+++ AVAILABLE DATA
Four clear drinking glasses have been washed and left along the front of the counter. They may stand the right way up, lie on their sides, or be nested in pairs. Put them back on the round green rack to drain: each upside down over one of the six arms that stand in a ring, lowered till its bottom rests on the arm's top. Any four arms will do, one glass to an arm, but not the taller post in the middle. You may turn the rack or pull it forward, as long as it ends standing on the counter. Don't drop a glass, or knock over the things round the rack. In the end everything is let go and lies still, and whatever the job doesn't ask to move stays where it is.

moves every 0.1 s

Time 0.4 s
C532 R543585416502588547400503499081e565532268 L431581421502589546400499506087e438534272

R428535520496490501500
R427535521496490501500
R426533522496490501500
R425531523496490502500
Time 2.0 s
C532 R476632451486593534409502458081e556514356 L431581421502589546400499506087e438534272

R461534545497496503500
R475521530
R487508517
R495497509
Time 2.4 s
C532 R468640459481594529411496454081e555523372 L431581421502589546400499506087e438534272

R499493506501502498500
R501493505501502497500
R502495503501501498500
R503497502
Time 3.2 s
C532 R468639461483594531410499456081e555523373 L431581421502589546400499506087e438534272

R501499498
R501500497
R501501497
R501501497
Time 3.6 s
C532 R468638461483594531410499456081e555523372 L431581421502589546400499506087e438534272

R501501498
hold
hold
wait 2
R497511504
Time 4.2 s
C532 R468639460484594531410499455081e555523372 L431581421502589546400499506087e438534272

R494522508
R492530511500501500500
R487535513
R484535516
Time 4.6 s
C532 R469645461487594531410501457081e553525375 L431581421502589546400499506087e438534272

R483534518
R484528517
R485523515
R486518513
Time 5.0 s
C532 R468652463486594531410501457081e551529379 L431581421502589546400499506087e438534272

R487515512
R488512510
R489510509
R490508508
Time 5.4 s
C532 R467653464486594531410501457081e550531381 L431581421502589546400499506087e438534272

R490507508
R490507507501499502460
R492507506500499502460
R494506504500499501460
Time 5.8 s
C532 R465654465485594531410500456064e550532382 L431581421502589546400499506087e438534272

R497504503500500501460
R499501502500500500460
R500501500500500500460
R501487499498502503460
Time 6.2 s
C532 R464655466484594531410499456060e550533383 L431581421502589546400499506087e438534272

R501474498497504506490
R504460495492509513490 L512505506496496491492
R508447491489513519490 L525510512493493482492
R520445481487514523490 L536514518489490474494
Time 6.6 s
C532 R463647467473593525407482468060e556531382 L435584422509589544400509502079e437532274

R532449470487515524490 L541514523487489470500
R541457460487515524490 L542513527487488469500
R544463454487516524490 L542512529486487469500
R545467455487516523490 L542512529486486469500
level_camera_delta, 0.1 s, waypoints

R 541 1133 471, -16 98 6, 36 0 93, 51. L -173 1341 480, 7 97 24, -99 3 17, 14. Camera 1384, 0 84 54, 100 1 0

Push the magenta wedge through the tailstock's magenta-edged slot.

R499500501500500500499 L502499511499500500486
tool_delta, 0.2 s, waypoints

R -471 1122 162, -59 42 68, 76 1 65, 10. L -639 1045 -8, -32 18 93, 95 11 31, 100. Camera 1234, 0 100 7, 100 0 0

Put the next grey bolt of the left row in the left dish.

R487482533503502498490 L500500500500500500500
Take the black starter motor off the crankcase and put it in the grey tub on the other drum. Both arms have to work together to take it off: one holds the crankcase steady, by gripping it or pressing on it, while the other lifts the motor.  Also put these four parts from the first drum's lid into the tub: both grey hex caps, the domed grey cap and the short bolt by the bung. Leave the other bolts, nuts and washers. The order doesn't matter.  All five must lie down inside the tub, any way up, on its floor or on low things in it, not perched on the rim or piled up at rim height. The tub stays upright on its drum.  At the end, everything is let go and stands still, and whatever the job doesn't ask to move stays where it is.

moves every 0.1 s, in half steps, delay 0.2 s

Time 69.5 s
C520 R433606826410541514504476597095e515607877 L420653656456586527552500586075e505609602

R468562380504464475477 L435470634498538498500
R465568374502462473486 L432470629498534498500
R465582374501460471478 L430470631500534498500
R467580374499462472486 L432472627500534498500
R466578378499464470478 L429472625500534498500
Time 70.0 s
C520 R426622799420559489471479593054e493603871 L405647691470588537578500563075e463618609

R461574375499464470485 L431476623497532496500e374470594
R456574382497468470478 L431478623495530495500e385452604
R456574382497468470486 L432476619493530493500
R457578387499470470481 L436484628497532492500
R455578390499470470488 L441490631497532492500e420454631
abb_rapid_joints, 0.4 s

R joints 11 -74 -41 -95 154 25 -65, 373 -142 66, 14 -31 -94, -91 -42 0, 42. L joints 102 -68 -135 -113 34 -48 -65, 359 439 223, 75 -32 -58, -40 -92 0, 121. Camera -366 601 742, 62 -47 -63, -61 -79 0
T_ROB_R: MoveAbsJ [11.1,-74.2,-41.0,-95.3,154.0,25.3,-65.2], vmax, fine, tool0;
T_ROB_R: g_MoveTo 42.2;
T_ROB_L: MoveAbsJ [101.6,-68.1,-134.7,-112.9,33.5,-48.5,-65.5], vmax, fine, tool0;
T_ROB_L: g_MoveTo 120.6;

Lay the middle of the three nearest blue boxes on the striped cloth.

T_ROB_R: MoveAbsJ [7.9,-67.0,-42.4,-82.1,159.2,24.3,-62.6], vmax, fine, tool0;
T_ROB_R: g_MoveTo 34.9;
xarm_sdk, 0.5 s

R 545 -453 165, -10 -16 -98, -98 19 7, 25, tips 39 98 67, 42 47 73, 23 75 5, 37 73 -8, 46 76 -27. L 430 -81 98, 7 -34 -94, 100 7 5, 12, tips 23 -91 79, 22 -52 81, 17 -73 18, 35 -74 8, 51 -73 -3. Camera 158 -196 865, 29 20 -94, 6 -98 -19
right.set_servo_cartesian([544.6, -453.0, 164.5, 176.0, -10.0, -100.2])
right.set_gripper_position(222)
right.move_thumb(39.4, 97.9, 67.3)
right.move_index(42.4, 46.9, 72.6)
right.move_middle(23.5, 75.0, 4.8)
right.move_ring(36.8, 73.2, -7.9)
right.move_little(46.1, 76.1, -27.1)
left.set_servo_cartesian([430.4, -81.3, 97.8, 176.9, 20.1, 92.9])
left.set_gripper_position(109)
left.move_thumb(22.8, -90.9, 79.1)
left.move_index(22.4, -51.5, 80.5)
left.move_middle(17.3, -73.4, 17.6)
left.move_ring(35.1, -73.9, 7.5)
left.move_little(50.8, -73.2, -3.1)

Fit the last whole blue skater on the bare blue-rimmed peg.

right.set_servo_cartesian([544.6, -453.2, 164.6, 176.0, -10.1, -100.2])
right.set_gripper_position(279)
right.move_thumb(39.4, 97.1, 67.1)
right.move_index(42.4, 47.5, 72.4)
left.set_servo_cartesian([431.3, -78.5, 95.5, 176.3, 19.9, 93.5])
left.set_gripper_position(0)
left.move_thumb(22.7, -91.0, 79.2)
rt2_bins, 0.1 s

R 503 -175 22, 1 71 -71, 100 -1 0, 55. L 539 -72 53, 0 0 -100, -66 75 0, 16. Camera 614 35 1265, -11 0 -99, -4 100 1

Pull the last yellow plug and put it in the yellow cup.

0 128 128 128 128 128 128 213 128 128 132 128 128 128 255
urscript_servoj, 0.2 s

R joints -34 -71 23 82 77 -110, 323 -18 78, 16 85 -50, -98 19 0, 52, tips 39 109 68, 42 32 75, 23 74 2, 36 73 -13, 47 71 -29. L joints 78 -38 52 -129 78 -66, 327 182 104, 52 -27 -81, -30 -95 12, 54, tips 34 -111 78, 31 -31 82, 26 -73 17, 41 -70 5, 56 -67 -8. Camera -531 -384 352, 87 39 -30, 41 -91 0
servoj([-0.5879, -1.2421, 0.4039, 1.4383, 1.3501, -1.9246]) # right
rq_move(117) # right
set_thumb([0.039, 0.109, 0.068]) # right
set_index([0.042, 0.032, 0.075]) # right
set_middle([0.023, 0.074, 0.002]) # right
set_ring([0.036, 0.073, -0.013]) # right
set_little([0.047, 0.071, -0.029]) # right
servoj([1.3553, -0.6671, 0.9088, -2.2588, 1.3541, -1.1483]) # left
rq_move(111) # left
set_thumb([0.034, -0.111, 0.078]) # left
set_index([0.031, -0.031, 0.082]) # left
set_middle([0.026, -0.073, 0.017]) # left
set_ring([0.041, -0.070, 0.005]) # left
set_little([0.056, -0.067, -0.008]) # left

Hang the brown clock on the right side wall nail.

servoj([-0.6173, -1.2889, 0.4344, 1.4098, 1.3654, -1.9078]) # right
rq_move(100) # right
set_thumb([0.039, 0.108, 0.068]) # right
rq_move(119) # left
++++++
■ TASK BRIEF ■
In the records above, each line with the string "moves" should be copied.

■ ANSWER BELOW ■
moves every 0.1 s
moves every 0.1 s, in half steps, delay 0.2 s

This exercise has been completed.